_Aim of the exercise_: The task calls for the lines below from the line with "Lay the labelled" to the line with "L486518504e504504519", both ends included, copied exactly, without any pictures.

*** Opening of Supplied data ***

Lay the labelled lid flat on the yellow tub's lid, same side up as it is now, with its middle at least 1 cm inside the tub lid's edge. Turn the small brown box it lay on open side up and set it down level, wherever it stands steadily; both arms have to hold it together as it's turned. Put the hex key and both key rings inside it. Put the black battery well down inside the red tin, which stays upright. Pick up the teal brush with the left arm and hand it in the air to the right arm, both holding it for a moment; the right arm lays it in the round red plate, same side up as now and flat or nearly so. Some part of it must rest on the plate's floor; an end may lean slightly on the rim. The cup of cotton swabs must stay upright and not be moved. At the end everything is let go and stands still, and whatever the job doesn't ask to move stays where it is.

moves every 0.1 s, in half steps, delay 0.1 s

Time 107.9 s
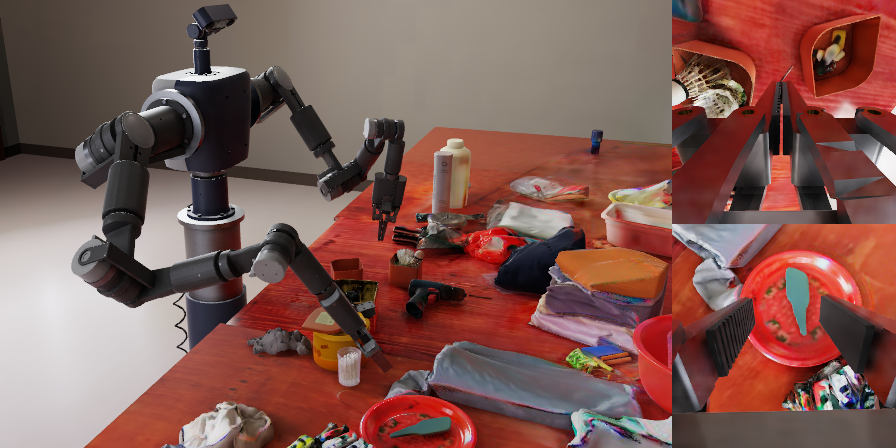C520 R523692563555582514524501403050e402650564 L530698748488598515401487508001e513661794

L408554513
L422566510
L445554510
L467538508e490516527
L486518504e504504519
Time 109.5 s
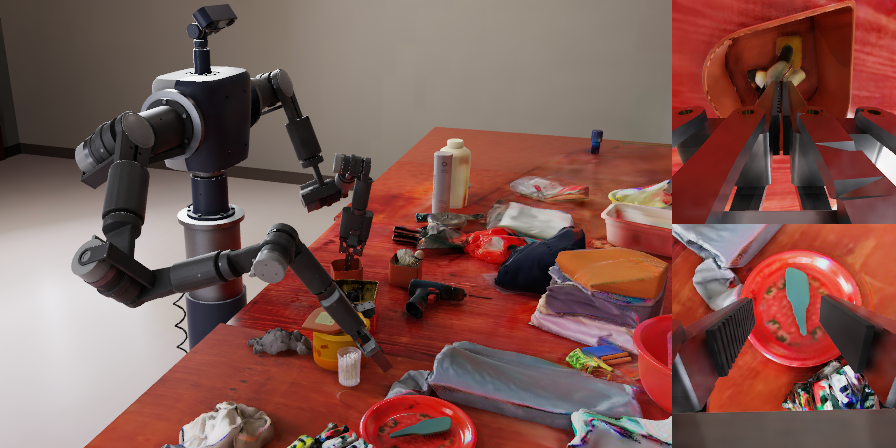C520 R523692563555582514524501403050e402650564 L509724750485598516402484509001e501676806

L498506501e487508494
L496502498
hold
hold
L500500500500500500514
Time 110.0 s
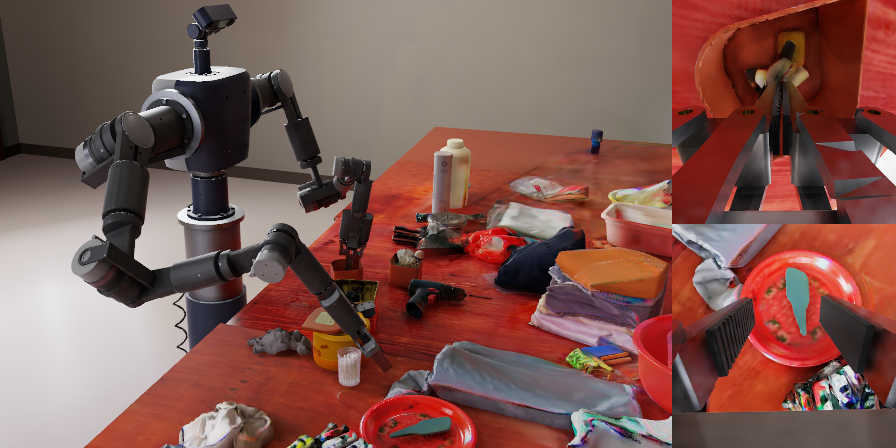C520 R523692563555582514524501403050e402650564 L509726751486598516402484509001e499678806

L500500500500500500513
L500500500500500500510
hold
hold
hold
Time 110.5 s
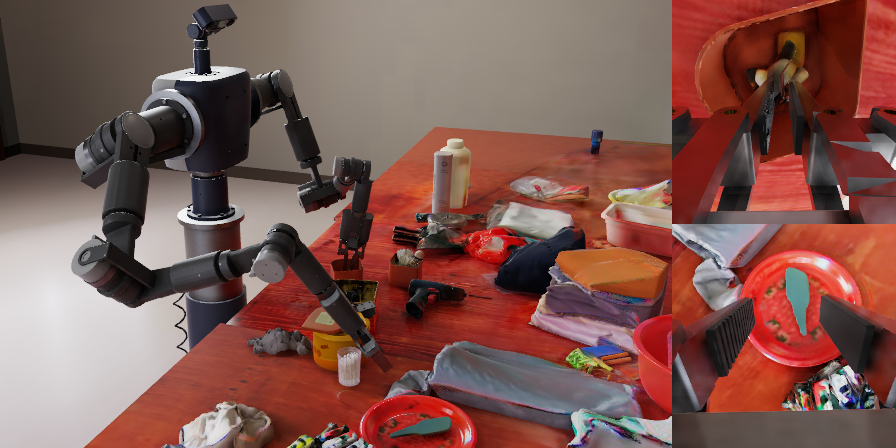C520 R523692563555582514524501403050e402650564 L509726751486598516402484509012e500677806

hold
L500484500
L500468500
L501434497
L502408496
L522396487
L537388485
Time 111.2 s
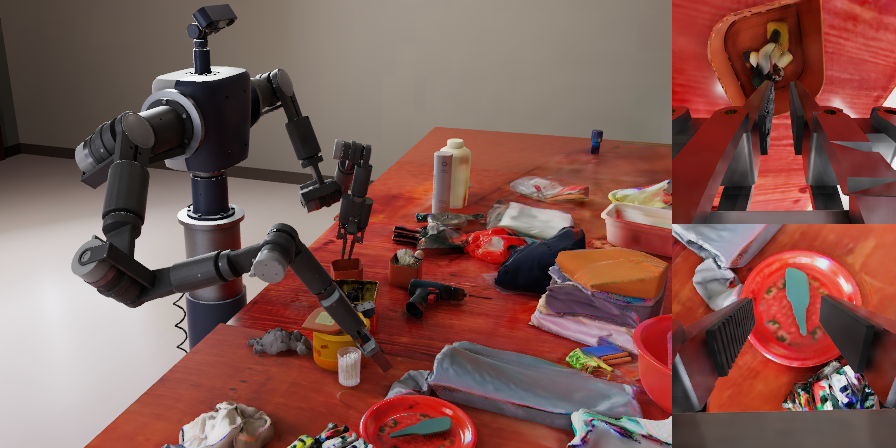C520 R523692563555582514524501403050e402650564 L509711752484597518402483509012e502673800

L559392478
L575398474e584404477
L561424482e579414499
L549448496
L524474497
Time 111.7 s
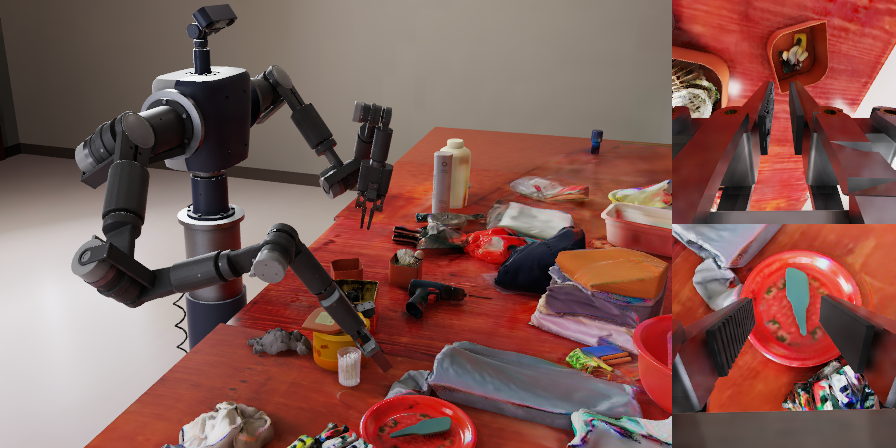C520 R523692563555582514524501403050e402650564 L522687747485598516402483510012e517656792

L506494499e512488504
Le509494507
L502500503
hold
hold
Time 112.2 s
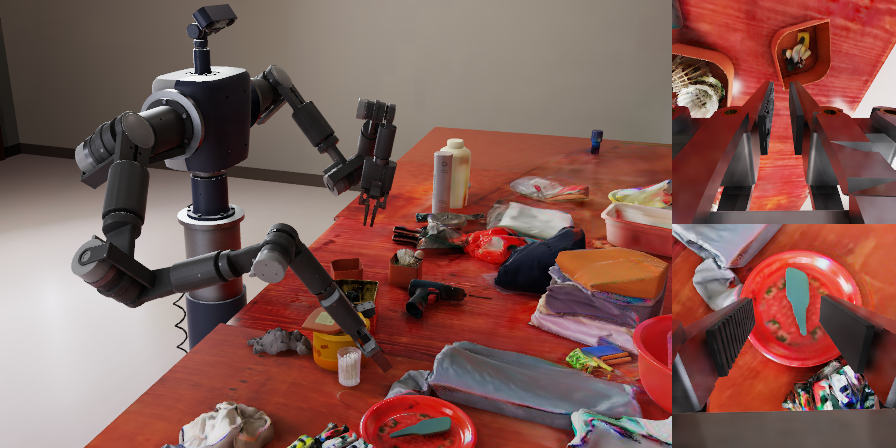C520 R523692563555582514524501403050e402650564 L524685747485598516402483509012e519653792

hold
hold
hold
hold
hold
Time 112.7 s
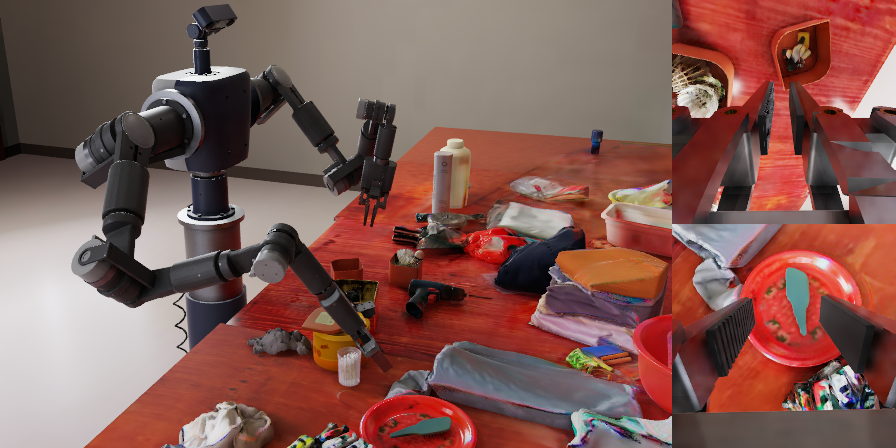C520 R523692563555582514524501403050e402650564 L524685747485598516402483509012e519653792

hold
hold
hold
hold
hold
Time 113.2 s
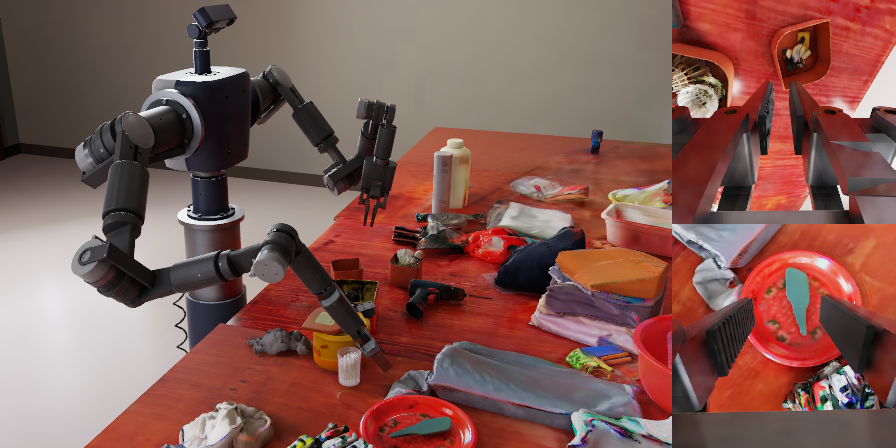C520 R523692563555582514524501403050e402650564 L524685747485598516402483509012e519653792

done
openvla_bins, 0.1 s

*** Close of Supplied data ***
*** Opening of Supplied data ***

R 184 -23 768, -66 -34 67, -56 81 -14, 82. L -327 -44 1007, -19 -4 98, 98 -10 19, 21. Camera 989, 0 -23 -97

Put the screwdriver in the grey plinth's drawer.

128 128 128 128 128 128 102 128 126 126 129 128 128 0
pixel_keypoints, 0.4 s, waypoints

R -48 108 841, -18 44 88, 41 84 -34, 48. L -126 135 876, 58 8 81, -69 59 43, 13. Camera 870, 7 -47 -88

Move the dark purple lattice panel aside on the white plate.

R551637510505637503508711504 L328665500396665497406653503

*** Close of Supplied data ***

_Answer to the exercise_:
Lay the labelled lid flat on the yellow tub's lid, same side up as it is now, with its middle at least 1 cm inside the tub lid's edge. Turn the small brown box it lay on open side up and set it down level, wherever it stands steadily; both arms have to hold it together as it's turned. Put the hex key and both key rings inside it. Put the black battery well down inside the red tin, which stays upright. Pick up the teal brush with the left arm and hand it in the air to the right arm, both holding it for a moment; the right arm lays it in the round red plate, same side up as now and flat or nearly so. Some part of it must rest on the plate's floor; an end may lean slightly on the rim. The cup of cotton swabs must stay upright and not be moved. At the end everything is let go and stands still, and whatever the job doesn't ask to move stays where it is.

moves every 0.1 s, in half steps, delay 0.1 s

Time 107.9 s
C520 R523692563555582514524501403050e402650564 L530698748488598515401487508001e513661794

L408554513
L422566510
L445554510
L467538508e490516527
L486518504e504504519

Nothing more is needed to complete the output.